Evaluation is a continuous loop requiring collaboration across product, R&D, and testing teams. Emphasis should be on building robust evaluation foundations, expanding test case libraries, and maintaining an efficient "evaluate → optimise → re‑evaluate" cycle.

09 Collaboration and Project Management

AI projects differ from traditional software development: prompts, context, and business logic are tightly coupled, blurring role boundaries. Collaboration shifts from hand‑off interfaces to joint iteration of prompts, logic, and data.
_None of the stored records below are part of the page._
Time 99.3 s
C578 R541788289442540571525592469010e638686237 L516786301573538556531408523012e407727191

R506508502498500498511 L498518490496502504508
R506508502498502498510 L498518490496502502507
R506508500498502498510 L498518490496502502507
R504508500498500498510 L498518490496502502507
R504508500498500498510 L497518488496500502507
The flexibility of Agent/Workflow architectures disperses responsibility, and varying familiarity with new technologies creates a learning‑while‑doing environment.

Establish AI‑native collaboration flow : Prompt review mechanisms, metric alignment, and product‑research cooperation.

Document decisions : Record why Workflow was chosen over Agent, capture specific considerations, and maintain process logs.

10 Conclusion and Outlook

The journey from a hackathon prototype to a stable, evolving AI customer‑service system represents not only a technology‑stack upgrade but also a profound shift in development mindset.

Future focus areas include:

Transitioning from single‑responsibility flows to intelligent collaboration by introducing more autonomous Agents for complex interactions.

Deepening multi‑dimensional knowledge exploitation—automating historical dialogue cleaning, QA conversion, and product learning to turn massive data into AI evolution drivers.

Building a more agile AI‑native collaboration framework with prompt review processes and metric alignment to break down product‑research silos.

Under the AI wave, intelligent customer service will keep evolving, guided by the principle "prefer no answer to a wrong answer," continuously expanding AI’s application boundaries for merchants.